= Alex Barr =

Scottish financier and politician

Alex Barr is a Scottish financier and Alderman representing Cordwainer Ward in the City of London. Prior to this he served as a Common Councilman, also in Cordwainer Ward.

Barr attended Queen Anne High School in Dunfermline, Fife and subsequently the University of Aberdeen. He started his career in investment management in Edinburgh, with Franklin Templeton. In 1995 he joined Henderson Investors, now Janus Henderson, on their US Equities desk. He later joined Morgan Grenfell, (which became Deutsche Asset Management and is now known as DWS), where he was a fund manager and led the oversight of their Multi Asset portfolios. The business was taken over in 2005 by Aberdeen Asset Management (now abrdn), for whom Barr was Head of Private Equity and co-head of their European Private Equity Portfolio Management Team.
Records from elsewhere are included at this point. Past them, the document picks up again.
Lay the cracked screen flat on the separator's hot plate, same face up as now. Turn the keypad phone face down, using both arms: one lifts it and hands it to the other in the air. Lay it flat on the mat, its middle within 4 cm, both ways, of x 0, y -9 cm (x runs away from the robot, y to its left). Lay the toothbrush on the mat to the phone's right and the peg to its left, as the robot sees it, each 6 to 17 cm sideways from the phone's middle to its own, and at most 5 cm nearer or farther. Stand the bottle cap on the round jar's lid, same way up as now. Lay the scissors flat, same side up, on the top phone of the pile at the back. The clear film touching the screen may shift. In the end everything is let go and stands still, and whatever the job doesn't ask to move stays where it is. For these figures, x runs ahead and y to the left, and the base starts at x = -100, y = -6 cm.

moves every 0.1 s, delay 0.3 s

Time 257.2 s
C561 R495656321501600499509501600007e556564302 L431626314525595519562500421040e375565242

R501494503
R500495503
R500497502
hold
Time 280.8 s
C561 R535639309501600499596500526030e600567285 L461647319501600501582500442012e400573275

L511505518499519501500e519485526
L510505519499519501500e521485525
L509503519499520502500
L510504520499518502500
He subsequently formed the investment management business Bread Street Capital Partners, which became Sarasin Bread Street and is part of City of London based investment management firm Sarasin & Partners LLP, where Barr is a partner.

==Bramdean Alternatives==
Bramdean Alternatives was an investment company formerly run by Nicola Horlick which got caught up in the Madoff investment scandal. Following this in June 2009 Vincent Tchenguiz utilised his investment company Elsina to seize control at an Extraordinary General Meeting. Subsequently in November 2009 Horlick lost control of Bramdean Alternatives as the investment management contract with her Bramdean Asset Management business was acquired by Aberdeen Asset Management. Barr was then responsible for rebranding the company as Aberdeen Private Equity and taking over the running of it.